Defendants, however, do not offer any evidence of the financial, administrative, or personnel burden they claim. Even if they had offered such evidence, their brief only purports to show "substantial injury" rather than "irreparable injury." Plaintiffs point out and defendants do not counter that the relief ordered will not divert the attention of hearing and appeal ALJs from processing current cases, because the work required will be performed by Board management and support staff from the New York Department of Labor. Developing adequate notices of reopening will not be burdensome, particularly if the Board utilizes sample notices provided by plaintiffs. Nor should providing plaintiffs with "draft" checklists for purposes of tracking any alterations to the checklists be unduly burdensome or hamper the current claims process. Defendants kept and provided plaintiffs with such "drafts" for 15 years before computerization, and assured plaintiffs and the court that providing the drafts would continue. (Pls.' Mem. at 9.) Undoubtedly there will be some additional burden and expense imposed by the court-ordered relief. But such additional burden and expense do not normally justify a denial of fundamental due process rights. Fuentes v. Shevin, 407 U.S. 67, 92 n. 22 (1972); Goldberg v. Kelly, 397 U.S. 254, 265-266 (1970); Rufo v. Inmates of Suffolk County Jail, 502 U.S. 367, 392 (1992) (regarding modification of consent decree). Furthermore, in this case any burden imposed by the court's Order has not been shown to be "irreparable."

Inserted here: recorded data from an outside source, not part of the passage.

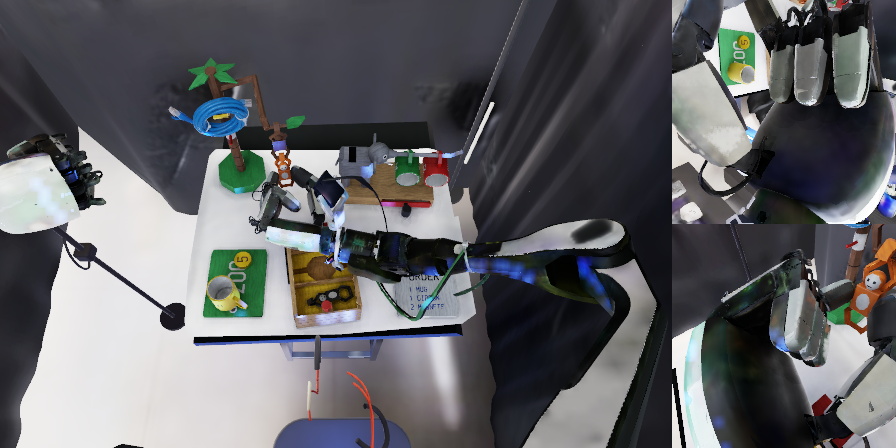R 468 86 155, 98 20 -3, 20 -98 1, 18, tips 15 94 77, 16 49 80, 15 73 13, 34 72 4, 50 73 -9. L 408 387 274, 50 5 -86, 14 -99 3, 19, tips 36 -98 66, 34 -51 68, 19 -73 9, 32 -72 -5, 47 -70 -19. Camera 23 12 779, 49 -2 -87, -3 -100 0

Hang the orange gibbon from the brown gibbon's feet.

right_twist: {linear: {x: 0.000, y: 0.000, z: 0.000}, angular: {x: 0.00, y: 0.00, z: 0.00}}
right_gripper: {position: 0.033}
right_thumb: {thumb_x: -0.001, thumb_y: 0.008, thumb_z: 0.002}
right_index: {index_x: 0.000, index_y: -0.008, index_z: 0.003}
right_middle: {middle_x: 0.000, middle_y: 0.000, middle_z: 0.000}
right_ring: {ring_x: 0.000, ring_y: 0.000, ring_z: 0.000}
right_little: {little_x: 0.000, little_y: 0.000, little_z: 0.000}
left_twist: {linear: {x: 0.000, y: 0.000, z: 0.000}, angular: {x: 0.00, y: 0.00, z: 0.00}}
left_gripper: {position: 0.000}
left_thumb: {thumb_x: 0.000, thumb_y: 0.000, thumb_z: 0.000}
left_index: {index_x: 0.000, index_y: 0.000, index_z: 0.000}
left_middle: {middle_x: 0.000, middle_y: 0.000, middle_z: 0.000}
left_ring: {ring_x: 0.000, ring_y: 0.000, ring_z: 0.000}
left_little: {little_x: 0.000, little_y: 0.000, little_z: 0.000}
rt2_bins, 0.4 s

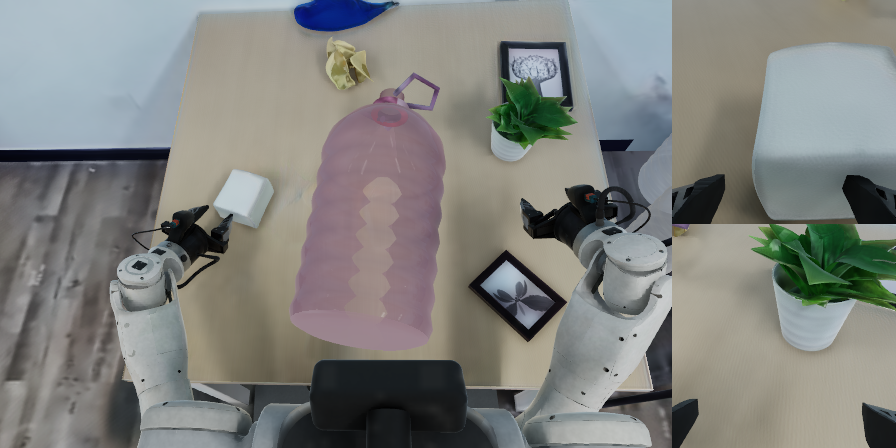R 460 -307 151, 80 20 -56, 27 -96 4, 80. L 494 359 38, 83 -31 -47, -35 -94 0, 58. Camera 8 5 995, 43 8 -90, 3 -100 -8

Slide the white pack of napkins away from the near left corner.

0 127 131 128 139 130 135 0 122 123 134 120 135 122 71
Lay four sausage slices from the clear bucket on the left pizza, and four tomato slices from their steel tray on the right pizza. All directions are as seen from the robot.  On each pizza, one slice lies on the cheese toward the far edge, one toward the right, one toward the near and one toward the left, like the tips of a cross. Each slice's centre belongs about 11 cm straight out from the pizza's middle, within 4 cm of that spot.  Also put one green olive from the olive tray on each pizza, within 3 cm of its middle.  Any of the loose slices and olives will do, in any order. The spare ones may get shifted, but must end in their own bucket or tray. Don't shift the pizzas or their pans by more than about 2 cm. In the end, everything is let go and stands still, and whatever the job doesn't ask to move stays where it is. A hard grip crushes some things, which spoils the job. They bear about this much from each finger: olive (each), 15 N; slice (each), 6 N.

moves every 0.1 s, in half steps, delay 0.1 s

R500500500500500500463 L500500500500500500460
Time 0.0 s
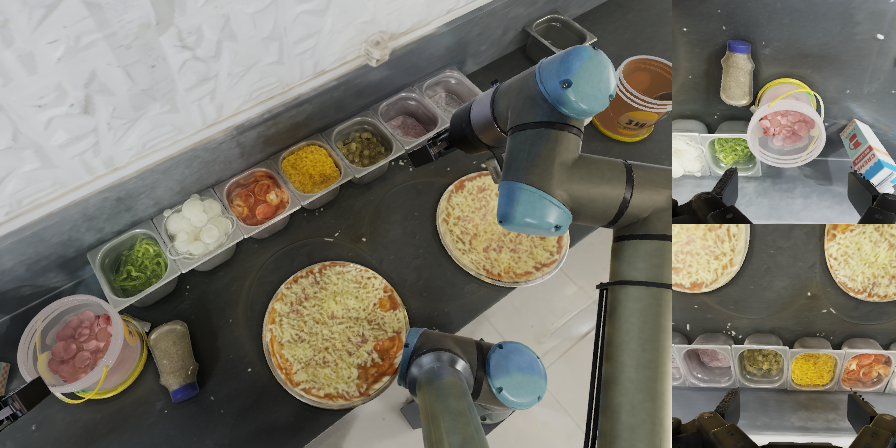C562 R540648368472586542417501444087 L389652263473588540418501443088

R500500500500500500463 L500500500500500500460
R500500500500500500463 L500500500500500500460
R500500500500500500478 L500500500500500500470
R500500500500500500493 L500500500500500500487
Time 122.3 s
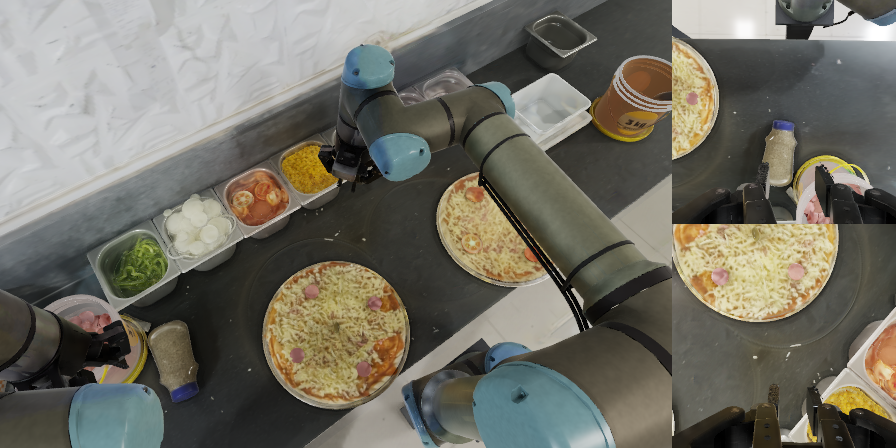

The only evidence proffered is a Declaration by Robert Lorenzo, Chief Administrative Law Judge of the Board, which merely asserts that burdens will be imposed without further documentation to suggest that a serious impact analysis was conducted.

Plaintiffs describe a simple method for saving and identifying "draft" checklists on the computer system. (Pls. Mem. at 9.)

II. SUBSTANTIAL INJURY TO A PARTY

Defendants contend a stay of injunctive relief will not substantially injure the plaintiffs because the Board will continue to comply with all other provisions of the Consent Decree that are not on appeal; and that granting a stay will save resources for both parties.

However, a stay will substantially injure members of the plaintiff class. After 20 years of litigation the Board is still not in substantial compliance with the Consent Judgment, a fact that belies any claim that there is no ongoing injury to the plaintiff class. See supra note 4. Defendants' own data reveals that the existing plan does not work: for example, from 1991 through 2001 the violation rate remained around 29%; the remedy rate was far short of the Board's goal; the 2001 violation and remedy rates were significantly higher than in 1998; and there is no evidence that these rates were appreciably reduced in 2003 or will be absent a new plan. (Pls. Mem. at 10-11.) The Board's recent caseload increases, used by defendants to support their argument with respect to dwindling resources, makes a stronger case for the view that now even more claimants will be denied due process under the current system.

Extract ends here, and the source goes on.